3 Reasons Why Client / Freelancer Relationships Don’t Work Out

I just finished a project as a freelancer – it didn't end as intended. After doing 100% of the agreed upon work, I called it quits and ended the relationship, losing thousands of dollars of compensation. Some projects just aren't worth the unnecessary turmoil and extra time. As a freelancer, you should always reserve the right to protect and take care of yourself.

If this sounds crazy to you, I get it. But I don't think these are completely isolated perspectives. As the project-based economy continues to flourish, the relationship between clients and freelancers needs to have stronger rules of engagement.

So how do I decide when the relationship needs to end? Like all relationships, the value you derive should have an overall end net positive on your life and career. I intentionally separate life and career, because those both need to be weighed.

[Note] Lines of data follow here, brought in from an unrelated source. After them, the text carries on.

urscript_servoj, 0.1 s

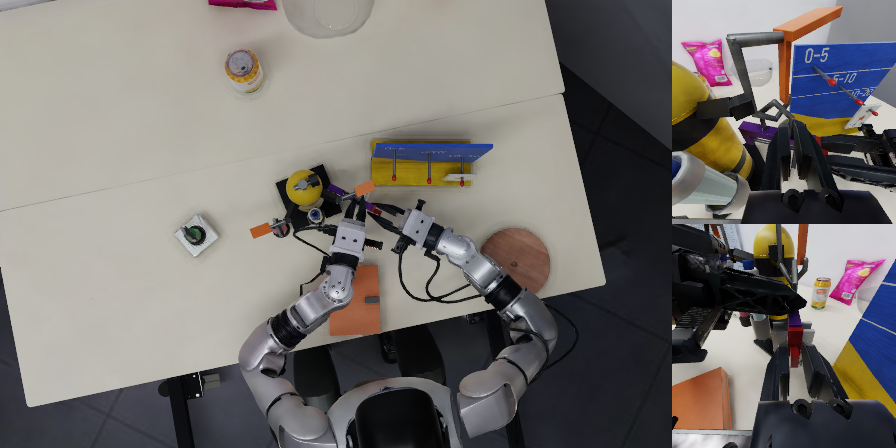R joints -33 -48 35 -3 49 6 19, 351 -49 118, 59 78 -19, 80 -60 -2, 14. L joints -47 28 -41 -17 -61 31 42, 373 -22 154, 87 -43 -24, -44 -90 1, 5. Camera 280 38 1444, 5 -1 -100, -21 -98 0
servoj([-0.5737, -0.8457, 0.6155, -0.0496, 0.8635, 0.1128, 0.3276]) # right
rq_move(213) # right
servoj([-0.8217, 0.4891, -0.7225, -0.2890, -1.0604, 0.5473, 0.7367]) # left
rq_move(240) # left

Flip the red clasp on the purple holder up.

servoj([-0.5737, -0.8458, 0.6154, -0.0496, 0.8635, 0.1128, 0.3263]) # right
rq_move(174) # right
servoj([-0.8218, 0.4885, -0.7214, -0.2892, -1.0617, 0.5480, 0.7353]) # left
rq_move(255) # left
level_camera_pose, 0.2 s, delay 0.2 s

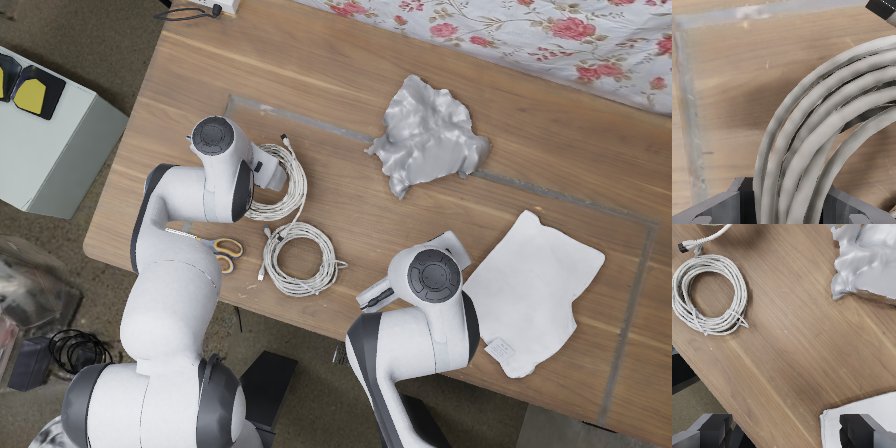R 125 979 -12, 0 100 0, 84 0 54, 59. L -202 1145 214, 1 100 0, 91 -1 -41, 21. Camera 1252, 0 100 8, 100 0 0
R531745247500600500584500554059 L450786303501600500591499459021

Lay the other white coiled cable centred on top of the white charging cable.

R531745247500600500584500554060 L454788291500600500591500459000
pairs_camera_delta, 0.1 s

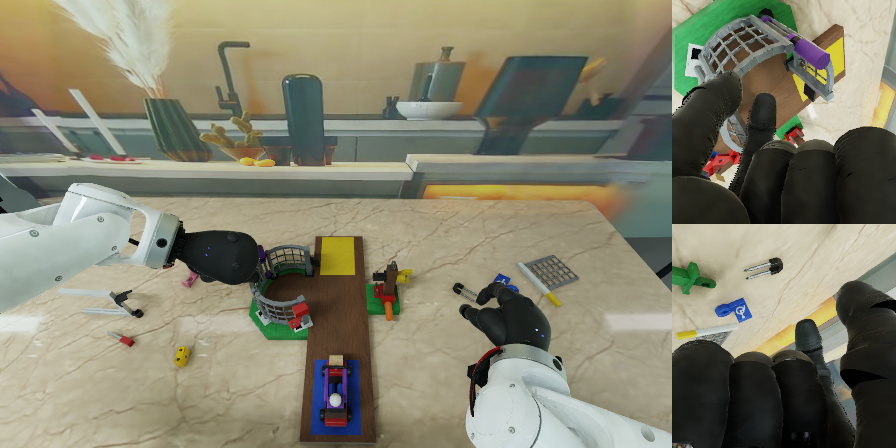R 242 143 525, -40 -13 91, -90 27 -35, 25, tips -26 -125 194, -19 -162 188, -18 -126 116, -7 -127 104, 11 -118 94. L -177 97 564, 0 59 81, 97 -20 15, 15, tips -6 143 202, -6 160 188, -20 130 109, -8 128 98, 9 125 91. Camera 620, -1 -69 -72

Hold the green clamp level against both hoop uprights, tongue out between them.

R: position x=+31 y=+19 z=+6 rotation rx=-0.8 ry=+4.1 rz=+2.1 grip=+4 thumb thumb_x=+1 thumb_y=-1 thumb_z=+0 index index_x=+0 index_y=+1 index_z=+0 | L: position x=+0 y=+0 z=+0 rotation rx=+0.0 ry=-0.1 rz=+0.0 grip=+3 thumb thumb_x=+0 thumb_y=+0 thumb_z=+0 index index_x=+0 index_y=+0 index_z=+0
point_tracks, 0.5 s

  • Life impact includes things like emotional health, stress on personal relationships, and physical health. All three are normally sacrificed to finish projects, and that's totally acceptable to a certain degree.
  • Career impact includes things like building your brand, gaining additional reach, and, of course, compensation.

These aren't all quantifiable metrics. You eventually just need to trust your gut, which is scary but critical for long-term success. If you can't trust your own instinct, then you might not be able to pursue your true passions. I don't think you can pursue your passions with just quantifiable analysis. This understanding comes with time and experience – and lots of failure.

What were the main reasons leading to an early project termination? Here are the top 3.

  1. Project scope creep: The client continued to ask for additional content without agreeing on additional compensation. The additional content requests were presented as edits to the original content, but were actually completely new sets of content. Did I push back? Absolutely. Most times, the client is simply unaware that they're asking for new sets of content, instead of just edits. With this client, they could not understand how their requests wouldn't be in the original project scope. This brings me to the second reason I ended the project.
  2. Subject Matter Expert Trust: When you hire a freelancer, you're hiring a subject matter expert. It's the client's duty to research and vet freelancers to a point where they trust the freelancers as subject matter experts. That's why I always supply credible references and example work. I understand that this doesn't always work out because freelancers tend to exaggerate some of their experiences and skills. Let's assume, in this case, that I'm an experienced subject matter expert who clearly and accurately communicated previous experiences and skill level. The client second-guessed every piece of work without considering my POV. Balancing a client's adjustment to their original vision with completing quality work is difficult. I think adjustments to original vision are completely natural, as the freelancer and client need to explore the project and content together. Both parties are obligated to listen to each other and foster active discussion about the work. The project quality will suffer without a healthy dialogue.
  3. Constant urgent demands: The original project deadlines were all met on time, then the new content framed as edits to the original content didn't have clear deadlines. This is when the project started to unravel. Every new request had the word "URGENT" in the email subject line and had a deadline of "ASAP". At one point, a new request was sent on a Monday morning, then two reminder emails were send before EOD. When I responded at the end of that day, I reminded the client that sometimes I need 1 full business day to respond.

So let's put those 3 points together with life and career impact considerations.

  • Project scope creep will eventually eat into time allocated to other projects. I usually give myself 2 weeks after a project end date before starting another project. As a freelancer, I need to schedule some of these projects at least weeks in advance. When one project overextends for more than 2 weeks, then I start having major time issues. This hurts the quality and relationships of both projects.
  • Lack of subject matter expert trust damages a relationship. I'm particularly sensitive about relationship health, while others aren't sensitive at all. To each their own, right? This is more of a "me" thing, but it's important for my overall mental health. I didn't recognize this for most of my career. Mental health is a primary pillar in my overall success. When the pillar is damaged, then the quality of my work begins to deteriorate.
  • Constant urgent demands are a reflection of the client's respect of the freelancer. It's weird to say, but I'd rather make less money in a respectful relationship. I decided years ago that no one can pay to disrespect my professional and personal boundaries.

In the end, every hard decision comes with a cost or sacrifice. For me, ending this project has already protected my mental health and increased productivity on other projects. I wish all the best for that client, and hope they learn from this experience. I certainly have.